Transcriptional regulation of nuclear-encoded mitochondrial proteins is dependent on nuclear transcription factors that act on genes encoding key components of mitochondrial transcription, replication and heme biosynthetic machinery. Cellular factors that target expression of proteins to the heart have been well characterized with respect to excitation-contraction coupling. No information currently exists that examines whether parallel transcriptional mechanisms regulate nuclear-encoded expression of cardiac-specific mitochondrial isoforms. The muscle CPT-Ibeta isoform in heart is a TATA-less gene that uses Sp-1 proteins to support basal expression. The rat cardiac Fatty Acid Response Element (FARE, -301/ -289), previously characterized in the human gene, is responsive to oleic acid following serum deprivation. Deletion and mutational analysis of the 5'flanking sequence of the carnitine palmitoyltransferase I[beta}(CPT-Ibeta ) gene defines regulatory regions in the -391/ +80 promoter luciferase construct. When deleted or mutated constructs were individually transfected into cardiac myocytes, CPT-I/ luciferase reporter gene expression was significantly depressed at sites involving a putative MEF 2 sequence downstream from FARE and a cluster of cardiac-specific regulatory regions flanked by two Sp1 elements.
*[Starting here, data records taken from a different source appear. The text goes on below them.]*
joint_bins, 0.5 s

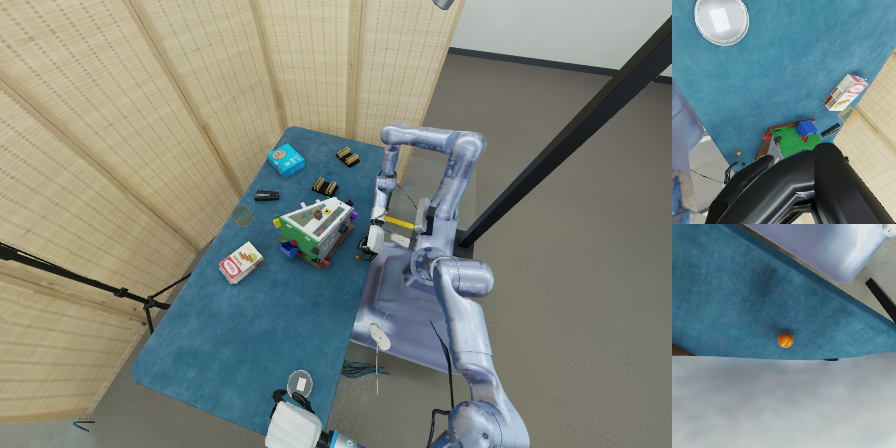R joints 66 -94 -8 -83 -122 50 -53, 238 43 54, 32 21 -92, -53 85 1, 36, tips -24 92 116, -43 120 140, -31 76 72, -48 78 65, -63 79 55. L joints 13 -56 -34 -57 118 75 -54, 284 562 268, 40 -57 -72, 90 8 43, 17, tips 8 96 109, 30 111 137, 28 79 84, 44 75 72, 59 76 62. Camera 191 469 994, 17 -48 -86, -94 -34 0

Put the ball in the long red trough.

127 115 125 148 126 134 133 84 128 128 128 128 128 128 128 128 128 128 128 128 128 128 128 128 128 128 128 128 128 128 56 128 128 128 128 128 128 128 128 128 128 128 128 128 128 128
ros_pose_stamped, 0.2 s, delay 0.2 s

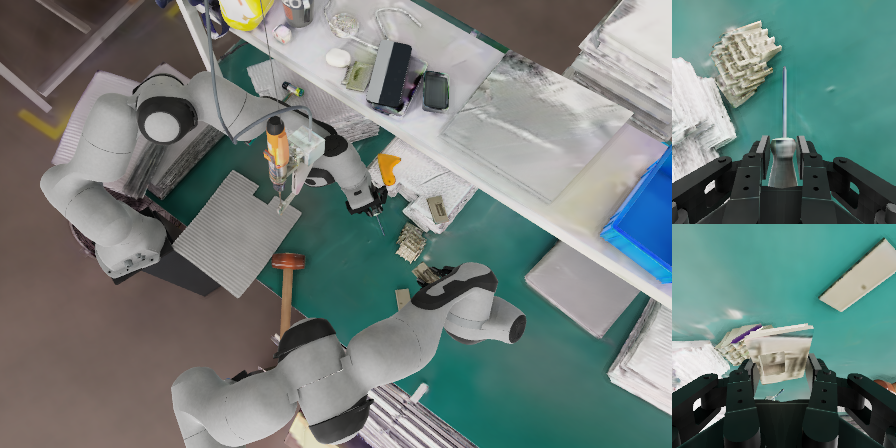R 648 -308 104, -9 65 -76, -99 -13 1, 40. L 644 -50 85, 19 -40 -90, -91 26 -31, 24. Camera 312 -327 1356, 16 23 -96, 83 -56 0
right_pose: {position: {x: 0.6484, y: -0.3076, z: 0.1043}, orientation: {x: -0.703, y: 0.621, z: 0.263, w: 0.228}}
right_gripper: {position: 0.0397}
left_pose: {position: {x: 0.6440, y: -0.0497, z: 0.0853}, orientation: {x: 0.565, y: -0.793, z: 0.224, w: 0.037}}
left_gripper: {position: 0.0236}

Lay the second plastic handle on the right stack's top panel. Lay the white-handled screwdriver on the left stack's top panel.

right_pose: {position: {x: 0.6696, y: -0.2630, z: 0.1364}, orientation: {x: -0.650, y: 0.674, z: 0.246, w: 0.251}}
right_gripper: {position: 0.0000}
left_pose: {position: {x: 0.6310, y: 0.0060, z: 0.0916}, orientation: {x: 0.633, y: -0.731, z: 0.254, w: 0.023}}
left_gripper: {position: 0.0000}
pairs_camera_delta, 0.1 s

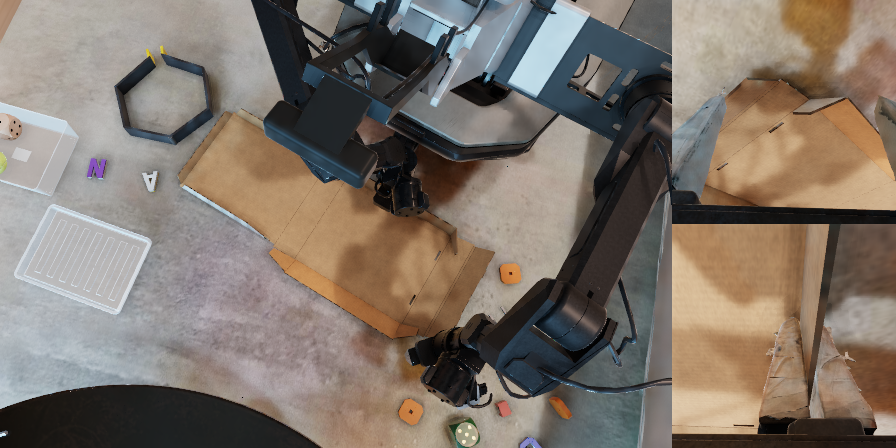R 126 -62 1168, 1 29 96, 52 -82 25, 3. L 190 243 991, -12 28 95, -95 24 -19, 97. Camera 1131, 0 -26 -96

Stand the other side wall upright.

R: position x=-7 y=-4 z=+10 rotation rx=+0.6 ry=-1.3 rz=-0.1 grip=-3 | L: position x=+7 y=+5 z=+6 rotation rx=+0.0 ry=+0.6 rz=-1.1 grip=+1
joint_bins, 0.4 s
Each site demonstrated binding to cardiac nuclear proteins and competition specificity (or supershifts) with oligonucleotides and antibodies. Individual expression vectors for Nkx2.5, SRF and GATA-4 enhanced CPT-I reporter gene expression 4- to 36-fold in CV-1 cells. While cotransfection of Nkx and SRF produced additive luciferase expression, the combination of SRF and GATA-4 cotransfection resulted in synergistic activation of CPT-Ibeta . The results demonstrate that SRF and the tissue-restricted isoform, GATA-4,drive robust gene transcription of a mitochondrial protein highly expressed in heart.